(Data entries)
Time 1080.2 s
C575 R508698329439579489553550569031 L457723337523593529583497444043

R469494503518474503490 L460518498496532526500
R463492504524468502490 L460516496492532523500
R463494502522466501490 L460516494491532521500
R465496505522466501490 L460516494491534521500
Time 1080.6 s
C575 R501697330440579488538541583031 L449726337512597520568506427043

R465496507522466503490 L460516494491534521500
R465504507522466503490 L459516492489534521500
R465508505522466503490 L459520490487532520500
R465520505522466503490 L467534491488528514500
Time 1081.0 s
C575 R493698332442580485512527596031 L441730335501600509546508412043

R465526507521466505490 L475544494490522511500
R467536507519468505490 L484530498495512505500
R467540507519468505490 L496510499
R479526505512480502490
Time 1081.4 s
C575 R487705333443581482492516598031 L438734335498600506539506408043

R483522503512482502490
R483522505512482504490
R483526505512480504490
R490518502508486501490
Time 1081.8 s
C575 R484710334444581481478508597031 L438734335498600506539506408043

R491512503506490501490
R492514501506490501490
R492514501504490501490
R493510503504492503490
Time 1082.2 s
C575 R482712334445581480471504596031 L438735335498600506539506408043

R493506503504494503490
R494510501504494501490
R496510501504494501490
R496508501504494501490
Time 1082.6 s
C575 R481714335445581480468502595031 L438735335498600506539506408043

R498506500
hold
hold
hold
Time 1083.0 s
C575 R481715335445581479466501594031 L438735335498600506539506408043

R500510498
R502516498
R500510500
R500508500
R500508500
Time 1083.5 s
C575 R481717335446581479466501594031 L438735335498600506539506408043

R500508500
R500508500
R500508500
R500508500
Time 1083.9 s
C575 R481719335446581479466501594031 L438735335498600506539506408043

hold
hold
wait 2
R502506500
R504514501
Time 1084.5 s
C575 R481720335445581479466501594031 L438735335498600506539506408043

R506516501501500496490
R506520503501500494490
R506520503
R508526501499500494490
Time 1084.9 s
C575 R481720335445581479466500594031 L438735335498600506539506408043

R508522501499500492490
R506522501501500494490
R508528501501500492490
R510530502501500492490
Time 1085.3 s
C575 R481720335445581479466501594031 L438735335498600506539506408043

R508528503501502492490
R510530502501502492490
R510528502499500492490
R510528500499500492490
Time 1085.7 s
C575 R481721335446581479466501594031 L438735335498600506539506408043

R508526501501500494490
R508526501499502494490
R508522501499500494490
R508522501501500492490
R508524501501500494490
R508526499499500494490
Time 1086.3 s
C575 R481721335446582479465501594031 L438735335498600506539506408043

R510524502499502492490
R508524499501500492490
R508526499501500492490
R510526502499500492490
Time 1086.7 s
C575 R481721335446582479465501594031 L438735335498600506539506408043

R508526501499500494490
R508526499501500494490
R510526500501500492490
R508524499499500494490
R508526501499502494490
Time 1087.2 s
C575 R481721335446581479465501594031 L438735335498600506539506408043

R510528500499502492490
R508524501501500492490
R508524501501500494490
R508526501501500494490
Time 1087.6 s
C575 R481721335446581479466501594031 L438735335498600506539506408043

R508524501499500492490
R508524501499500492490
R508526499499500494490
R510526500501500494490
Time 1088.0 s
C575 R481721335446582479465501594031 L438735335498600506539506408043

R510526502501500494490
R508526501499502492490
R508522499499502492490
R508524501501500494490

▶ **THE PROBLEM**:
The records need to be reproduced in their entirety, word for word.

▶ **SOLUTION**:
Time 1080.2 s
C575 R508698329439579489553550569031 L457723337523593529583497444043

R469494503518474503490 L460518498496532526500
R463492504524468502490 L460516496492532523500
R463494502522466501490 L460516494491532521500
R465496505522466501490 L460516494491534521500
Time 1080.6 s
C575 R501697330440579488538541583031 L449726337512597520568506427043

R465496507522466503490 L460516494491534521500
R465504507522466503490 L459516492489534521500
R465508505522466503490 L459520490487532520500
R465520505522466503490 L467534491488528514500
Time 1081.0 s
C575 R493698332442580485512527596031 L441730335501600509546508412043

R465526507521466505490 L475544494490522511500
R467536507519468505490 L484530498495512505500
R467540507519468505490 L496510499
R479526505512480502490
Time 1081.4 s
C575 R487705333443581482492516598031 L438734335498600506539506408043

R483522503512482502490
R483522505512482504490
R483526505512480504490
R490518502508486501490
Time 1081.8 s
C575 R484710334444581481478508597031 L438734335498600506539506408043

R491512503506490501490
R492514501506490501490
R492514501504490501490
R493510503504492503490
Time 1082.2 s
C575 R482712334445581480471504596031 L438735335498600506539506408043

R493506503504494503490
R494510501504494501490
R496510501504494501490
R496508501504494501490
Time 1082.6 s
C575 R481714335445581480468502595031 L438735335498600506539506408043

R498506500
hold
hold
hold
Time 1083.0 s
C575 R481715335445581479466501594031 L438735335498600506539506408043

R500510498
R502516498
R500510500
R500508500
R500508500
Time 1083.5 s
C575 R481717335446581479466501594031 L438735335498600506539506408043

R500508500
R500508500
R500508500
R500508500
Time 1083.9 s
C575 R481719335446581479466501594031 L438735335498600506539506408043

hold
hold
wait 2
R502506500
R504514501
Time 1084.5 s
C575 R481720335445581479466501594031 L438735335498600506539506408043

R506516501501500496490
R506520503501500494490
R506520503
R508526501499500494490
Time 1084.9 s
C575 R481720335445581479466500594031 L438735335498600506539506408043

R508522501499500492490
R506522501501500494490
R508528501501500492490
R510530502501500492490
Time 1085.3 s
C575 R481720335445581479466501594031 L438735335498600506539506408043

R508528503501502492490
R510530502501502492490
R510528502499500492490
R510528500499500492490
Time 1085.7 s
C575 R481721335446581479466501594031 L438735335498600506539506408043

R508526501501500494490
R508526501499502494490
R508522501499500494490
R508522501501500492490
R508524501501500494490
R508526499499500494490
Time 1086.3 s
C575 R481721335446582479465501594031 L438735335498600506539506408043

R510524502499502492490
R508524499501500492490
R508526499501500492490
R510526502499500492490
Time 1086.7 s
C575 R481721335446582479465501594031 L438735335498600506539506408043

R508526501499500494490
R508526499501500494490
R510526500501500492490
R508524499499500494490
R508526501499502494490
Time 1087.2 s
C575 R481721335446581479465501594031 L438735335498600506539506408043

R510528500499502492490
R508524501501500492490
R508524501501500494490
R508526501501500494490
Time 1087.6 s
C575 R481721335446581479466501594031 L438735335498600506539506408043

R508524501499500492490
R508524501499500492490
R508526499499500494490
R510526500501500494490
Time 1088.0 s
C575 R481721335446582479465501594031 L438735335498600506539506408043

R510526502501500494490
R508526501499502492490
R508522499499502492490
R508524501501500494490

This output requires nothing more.